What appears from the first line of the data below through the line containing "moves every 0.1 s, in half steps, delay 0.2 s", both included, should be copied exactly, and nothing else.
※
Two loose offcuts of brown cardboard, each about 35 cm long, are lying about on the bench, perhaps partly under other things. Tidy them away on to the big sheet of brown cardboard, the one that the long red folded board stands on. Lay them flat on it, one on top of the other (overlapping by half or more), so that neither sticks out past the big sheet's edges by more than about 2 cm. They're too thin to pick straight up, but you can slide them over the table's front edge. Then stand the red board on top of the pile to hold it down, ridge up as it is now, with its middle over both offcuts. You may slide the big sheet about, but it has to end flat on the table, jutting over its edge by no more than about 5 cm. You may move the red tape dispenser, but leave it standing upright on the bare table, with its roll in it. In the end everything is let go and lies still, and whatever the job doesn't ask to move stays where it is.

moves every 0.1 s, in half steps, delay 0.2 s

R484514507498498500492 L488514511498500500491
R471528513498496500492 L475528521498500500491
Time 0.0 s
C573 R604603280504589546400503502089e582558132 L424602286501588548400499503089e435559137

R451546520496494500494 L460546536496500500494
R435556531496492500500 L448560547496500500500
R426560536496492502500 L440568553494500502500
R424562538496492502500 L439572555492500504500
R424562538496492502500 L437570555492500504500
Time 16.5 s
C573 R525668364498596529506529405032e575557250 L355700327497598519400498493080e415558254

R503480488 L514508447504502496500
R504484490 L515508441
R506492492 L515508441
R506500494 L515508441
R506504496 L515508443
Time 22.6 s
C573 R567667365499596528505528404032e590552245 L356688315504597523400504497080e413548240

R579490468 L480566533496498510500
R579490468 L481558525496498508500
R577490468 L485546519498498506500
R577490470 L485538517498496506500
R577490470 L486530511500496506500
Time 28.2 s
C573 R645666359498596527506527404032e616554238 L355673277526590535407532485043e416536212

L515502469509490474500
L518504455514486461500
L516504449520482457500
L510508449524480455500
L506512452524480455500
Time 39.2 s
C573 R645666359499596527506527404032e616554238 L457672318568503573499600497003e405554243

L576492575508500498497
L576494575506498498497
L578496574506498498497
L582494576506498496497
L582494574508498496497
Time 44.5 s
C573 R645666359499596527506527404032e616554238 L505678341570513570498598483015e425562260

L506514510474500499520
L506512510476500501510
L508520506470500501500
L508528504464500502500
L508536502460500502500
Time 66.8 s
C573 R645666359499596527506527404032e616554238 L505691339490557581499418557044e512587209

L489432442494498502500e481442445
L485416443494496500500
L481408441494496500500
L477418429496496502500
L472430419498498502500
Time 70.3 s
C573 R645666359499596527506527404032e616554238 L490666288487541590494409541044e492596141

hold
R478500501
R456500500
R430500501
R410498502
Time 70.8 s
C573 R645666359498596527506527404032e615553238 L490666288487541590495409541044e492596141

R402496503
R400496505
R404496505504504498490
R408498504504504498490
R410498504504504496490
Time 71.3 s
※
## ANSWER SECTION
Two loose offcuts of brown cardboard, each about 35 cm long, are lying about on the bench, perhaps partly under other things. Tidy them away on to the big sheet of brown cardboard, the one that the long red folded board stands on. Lay them flat on it, one on top of the other (overlapping by half or more), so that neither sticks out past the big sheet's edges by more than about 2 cm. They're too thin to pick straight up, but you can slide them over the table's front edge. Then stand the red board on top of the pile to hold it down, ridge up as it is now, with its middle over both offcuts. You may slide the big sheet about, but it has to end flat on the table, jutting over its edge by no more than about 5 cm. You may move the red tape dispenser, but leave it standing upright on the bare table, with its roll in it. In the end everything is let go and lies still, and whatever the job doesn't ask to move stays where it is.

moves every 0.1 s, in half steps, delay 0.2 s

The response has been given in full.